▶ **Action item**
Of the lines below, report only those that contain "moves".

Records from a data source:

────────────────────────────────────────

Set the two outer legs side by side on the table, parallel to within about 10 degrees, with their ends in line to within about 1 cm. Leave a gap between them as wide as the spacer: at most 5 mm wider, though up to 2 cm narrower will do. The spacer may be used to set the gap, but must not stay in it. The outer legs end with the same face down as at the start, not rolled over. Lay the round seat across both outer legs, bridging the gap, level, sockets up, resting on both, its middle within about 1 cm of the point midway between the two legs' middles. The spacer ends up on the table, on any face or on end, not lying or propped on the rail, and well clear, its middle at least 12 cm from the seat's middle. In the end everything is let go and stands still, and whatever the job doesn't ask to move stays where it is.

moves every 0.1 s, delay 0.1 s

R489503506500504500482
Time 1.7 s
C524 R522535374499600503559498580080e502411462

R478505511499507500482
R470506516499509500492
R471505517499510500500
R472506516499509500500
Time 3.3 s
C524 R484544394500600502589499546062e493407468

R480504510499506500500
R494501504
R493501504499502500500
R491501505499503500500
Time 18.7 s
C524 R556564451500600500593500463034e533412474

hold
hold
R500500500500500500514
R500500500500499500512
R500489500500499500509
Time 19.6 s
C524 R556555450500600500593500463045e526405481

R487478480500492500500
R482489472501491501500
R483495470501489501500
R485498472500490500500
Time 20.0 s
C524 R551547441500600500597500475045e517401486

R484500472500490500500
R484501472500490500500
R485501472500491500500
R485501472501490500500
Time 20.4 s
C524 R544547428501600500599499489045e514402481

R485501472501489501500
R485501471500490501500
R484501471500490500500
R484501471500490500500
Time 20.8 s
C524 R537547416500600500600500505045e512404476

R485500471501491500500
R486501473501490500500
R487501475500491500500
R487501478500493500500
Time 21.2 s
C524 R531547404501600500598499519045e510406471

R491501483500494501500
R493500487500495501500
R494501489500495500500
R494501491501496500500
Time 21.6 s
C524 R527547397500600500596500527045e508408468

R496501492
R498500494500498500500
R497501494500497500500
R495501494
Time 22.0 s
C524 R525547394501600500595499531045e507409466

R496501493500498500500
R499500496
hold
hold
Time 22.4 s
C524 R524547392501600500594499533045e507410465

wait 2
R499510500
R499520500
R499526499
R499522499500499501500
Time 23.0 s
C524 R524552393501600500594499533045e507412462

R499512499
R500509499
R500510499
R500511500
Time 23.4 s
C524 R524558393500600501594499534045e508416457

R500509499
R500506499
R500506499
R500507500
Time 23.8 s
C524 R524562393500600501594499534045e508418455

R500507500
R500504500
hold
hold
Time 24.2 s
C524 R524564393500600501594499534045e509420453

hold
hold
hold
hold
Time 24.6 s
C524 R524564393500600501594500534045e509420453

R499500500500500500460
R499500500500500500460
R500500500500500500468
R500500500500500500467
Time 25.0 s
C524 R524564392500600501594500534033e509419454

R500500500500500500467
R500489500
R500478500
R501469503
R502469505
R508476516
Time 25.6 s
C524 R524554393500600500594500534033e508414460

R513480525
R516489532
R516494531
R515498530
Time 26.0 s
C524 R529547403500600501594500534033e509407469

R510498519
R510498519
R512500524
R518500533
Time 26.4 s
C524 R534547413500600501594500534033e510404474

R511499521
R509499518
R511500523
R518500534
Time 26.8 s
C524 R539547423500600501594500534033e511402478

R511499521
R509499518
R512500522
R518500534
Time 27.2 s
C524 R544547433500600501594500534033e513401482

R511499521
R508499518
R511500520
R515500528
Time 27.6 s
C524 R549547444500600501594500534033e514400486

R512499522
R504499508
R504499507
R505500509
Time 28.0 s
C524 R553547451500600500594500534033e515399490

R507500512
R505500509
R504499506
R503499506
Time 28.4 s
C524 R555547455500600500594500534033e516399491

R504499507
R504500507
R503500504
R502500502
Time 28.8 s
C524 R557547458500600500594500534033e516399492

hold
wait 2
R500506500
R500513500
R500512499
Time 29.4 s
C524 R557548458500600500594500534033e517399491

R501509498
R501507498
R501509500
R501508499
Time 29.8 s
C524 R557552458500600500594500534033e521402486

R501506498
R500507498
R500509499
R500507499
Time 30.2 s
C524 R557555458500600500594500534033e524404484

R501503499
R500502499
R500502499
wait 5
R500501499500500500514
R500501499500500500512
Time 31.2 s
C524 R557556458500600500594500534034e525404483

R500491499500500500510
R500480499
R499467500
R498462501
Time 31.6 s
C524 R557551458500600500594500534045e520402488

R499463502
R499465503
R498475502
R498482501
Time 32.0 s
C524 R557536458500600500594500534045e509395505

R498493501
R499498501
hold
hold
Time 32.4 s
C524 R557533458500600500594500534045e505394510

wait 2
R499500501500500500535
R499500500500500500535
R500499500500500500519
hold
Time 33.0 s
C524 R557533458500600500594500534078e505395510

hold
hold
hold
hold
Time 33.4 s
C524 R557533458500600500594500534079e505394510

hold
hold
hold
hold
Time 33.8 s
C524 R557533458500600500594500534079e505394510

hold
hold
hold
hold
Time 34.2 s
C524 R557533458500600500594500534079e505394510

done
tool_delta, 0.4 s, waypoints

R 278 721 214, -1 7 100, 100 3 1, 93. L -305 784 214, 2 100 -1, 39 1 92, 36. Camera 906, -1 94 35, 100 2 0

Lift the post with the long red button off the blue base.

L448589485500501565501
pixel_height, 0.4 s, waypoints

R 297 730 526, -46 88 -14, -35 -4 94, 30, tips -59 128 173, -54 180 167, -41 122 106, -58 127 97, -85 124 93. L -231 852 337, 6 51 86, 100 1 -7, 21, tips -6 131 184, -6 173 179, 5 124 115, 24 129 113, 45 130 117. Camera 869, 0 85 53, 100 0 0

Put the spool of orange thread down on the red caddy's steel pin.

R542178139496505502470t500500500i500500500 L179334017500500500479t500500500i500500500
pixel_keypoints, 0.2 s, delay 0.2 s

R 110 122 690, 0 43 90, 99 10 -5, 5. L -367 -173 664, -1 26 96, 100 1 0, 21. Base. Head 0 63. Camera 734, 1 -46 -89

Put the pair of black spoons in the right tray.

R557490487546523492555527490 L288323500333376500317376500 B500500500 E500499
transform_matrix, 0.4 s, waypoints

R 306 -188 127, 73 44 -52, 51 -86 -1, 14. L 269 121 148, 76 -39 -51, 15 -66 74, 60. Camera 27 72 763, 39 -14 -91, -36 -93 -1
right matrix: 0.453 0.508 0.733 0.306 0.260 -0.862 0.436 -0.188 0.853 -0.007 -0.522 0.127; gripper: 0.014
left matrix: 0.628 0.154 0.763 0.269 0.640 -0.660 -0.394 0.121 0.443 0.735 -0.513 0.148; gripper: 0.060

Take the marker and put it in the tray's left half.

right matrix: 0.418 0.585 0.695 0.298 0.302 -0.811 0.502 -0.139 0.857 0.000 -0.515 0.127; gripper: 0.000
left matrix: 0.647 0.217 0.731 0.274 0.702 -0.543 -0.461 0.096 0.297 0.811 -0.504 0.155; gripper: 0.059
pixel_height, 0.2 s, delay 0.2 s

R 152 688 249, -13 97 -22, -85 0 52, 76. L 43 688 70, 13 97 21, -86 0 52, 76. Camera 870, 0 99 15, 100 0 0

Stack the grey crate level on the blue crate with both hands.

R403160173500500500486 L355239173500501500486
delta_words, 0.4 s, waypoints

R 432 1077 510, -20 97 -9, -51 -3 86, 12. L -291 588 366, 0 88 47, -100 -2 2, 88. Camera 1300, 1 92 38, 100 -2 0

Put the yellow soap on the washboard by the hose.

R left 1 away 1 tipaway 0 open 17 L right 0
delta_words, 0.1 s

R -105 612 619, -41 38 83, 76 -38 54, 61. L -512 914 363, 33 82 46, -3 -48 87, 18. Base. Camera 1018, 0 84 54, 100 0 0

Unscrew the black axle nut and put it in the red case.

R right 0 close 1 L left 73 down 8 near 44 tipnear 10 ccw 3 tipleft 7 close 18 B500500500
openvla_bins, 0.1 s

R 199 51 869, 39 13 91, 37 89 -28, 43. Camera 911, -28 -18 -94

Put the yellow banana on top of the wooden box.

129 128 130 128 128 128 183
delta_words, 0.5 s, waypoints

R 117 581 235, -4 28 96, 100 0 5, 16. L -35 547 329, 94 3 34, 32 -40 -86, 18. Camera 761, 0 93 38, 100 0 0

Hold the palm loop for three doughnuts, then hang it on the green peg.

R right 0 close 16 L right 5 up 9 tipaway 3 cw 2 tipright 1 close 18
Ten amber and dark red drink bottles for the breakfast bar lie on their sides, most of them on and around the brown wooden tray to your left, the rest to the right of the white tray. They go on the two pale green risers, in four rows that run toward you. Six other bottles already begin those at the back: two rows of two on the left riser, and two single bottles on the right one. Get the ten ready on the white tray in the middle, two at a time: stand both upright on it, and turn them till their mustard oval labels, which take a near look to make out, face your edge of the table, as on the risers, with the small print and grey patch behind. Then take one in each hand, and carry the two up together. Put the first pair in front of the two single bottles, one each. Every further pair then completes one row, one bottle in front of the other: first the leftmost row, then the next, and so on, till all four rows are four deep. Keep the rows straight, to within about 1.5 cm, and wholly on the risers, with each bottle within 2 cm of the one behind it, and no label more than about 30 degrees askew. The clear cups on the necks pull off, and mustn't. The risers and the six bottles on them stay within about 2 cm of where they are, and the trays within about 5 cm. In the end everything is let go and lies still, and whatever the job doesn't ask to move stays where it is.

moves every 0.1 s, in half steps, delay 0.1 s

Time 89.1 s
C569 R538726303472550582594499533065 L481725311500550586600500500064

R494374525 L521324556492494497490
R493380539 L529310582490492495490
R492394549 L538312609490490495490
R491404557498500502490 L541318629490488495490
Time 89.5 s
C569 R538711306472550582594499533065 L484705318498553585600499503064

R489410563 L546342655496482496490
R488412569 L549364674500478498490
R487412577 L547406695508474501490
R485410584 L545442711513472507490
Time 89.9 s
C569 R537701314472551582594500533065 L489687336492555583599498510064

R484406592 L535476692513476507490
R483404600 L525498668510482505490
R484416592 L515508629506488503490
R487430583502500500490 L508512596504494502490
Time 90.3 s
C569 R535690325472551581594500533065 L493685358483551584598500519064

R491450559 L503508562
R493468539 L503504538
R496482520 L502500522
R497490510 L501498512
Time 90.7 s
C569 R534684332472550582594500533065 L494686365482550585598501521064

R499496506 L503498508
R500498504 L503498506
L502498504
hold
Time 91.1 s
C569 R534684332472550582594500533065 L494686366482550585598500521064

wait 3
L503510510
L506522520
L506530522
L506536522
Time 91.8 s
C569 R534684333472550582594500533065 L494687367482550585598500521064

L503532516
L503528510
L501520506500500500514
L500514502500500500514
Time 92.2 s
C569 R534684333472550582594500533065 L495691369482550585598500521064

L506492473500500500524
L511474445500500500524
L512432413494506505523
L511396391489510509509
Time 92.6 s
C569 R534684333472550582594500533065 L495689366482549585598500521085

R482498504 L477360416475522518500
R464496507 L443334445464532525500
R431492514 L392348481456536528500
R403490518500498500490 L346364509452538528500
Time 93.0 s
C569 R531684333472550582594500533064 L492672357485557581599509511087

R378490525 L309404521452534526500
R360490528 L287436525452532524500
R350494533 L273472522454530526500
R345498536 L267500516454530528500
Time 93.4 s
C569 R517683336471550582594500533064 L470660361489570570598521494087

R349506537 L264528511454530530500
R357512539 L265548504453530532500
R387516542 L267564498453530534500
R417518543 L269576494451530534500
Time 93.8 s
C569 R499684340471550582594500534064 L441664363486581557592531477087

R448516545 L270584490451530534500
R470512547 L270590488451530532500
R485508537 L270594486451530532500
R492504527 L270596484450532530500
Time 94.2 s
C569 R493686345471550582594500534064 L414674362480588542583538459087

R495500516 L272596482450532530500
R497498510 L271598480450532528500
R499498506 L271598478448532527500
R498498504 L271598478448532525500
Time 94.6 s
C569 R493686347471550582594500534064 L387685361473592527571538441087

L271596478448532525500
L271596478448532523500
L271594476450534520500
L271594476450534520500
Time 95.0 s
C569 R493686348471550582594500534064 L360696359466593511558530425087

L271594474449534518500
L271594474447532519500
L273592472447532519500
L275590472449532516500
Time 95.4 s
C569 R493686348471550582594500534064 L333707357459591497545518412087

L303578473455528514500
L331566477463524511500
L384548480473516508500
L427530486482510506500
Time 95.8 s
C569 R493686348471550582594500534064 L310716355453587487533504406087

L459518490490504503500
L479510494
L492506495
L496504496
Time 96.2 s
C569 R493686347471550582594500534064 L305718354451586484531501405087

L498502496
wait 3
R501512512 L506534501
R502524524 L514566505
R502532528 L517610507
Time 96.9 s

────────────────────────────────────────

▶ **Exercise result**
moves every 0.1 s, delay 0.1 s
moves every 0.1 s, in half steps, delay 0.1 s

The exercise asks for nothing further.